Employees Who are Being Retaliated Against or Discriminated Against by Their Employers Must Be Cautious in Preserving Records for Litigation
When an employee is being harassed or disciplined in his employment as a result of discrimination or retaliation for the employee’s objections to illegal conduct, there are multiple laws which may provide relief to the employee. These include, for instance, New Jersey’s Law Against Discrimination (the “LAD”) and New Jersey’s Conscientious Employee Protection Act (“CEPA,” also known as the “Whistleblower Law.”)
Both Acts may allow the employee to bring a lawsuit against the employer for a wrongful termination or other adverse employment action (i.e. demotion), as well as harassment. When an employer is wrongfully disciplining or retaliating against an employee, it is important for the employee to preserve and maintain records of the wrongful conduct of the employer in order to support her claim that she suffered a wrongful employment action. However, employees need to be cautious in what records they preserve and how they preserve those records.
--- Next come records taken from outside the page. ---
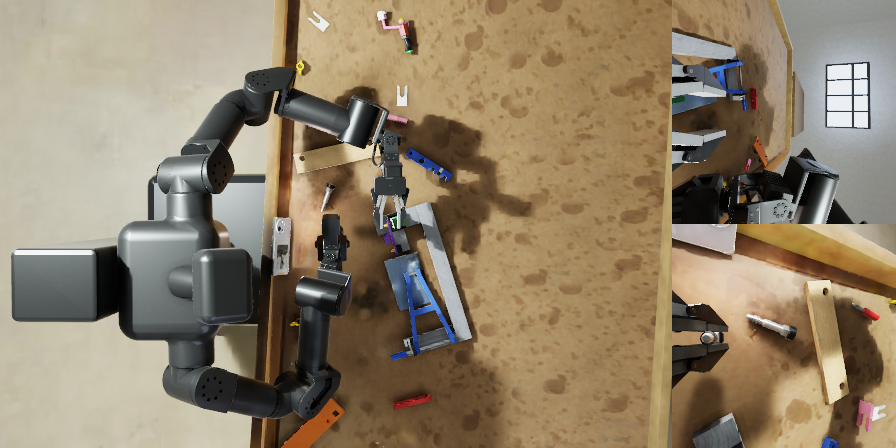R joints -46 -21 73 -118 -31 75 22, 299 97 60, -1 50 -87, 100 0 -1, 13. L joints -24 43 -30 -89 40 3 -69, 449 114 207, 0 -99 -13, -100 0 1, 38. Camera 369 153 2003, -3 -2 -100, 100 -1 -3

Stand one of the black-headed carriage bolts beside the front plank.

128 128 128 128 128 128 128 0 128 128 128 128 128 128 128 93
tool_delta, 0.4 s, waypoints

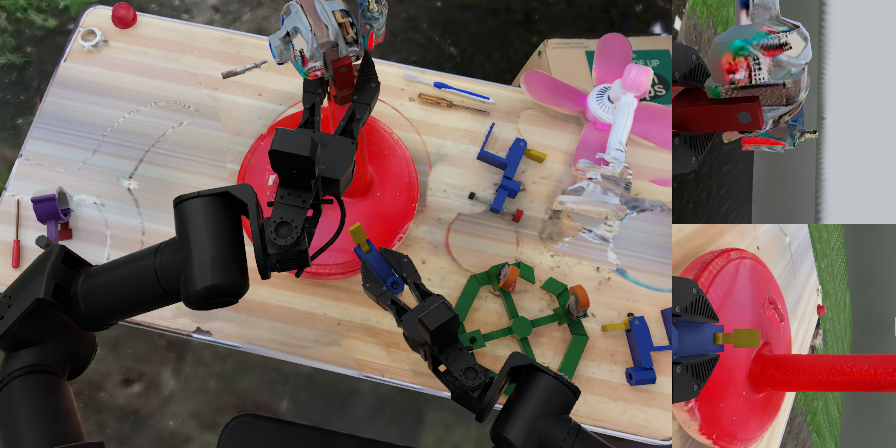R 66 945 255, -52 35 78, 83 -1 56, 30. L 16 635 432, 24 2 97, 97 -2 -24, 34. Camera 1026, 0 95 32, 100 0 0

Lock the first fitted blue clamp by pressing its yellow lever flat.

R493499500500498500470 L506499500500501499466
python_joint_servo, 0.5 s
In the case of Quinlan v. Curtiss Wright Corporation Joyce Quinlan believed that as a result of gender discrimination, her employer had passed her over for a promotion. She then began copying confidential human resources files which she believed supported her claim that she was being discriminated against and she produced the copies in the course of discovery during litigation. The employer later fired her for “taking” the records (while litigation was ongoing). Quinlan then amended her complaint to include the claim that she was retaliated against for essentially participating in the LAD suit against the employer. The Law Against Discrimination not only prohibits employment discrimination on the basis of a protected classification (gender, nationality, religion, race, etc.), but it also prohibits retaliation against a person for opposing discrimination, filing a discrimination complaint, or participating in a LAD proceeding.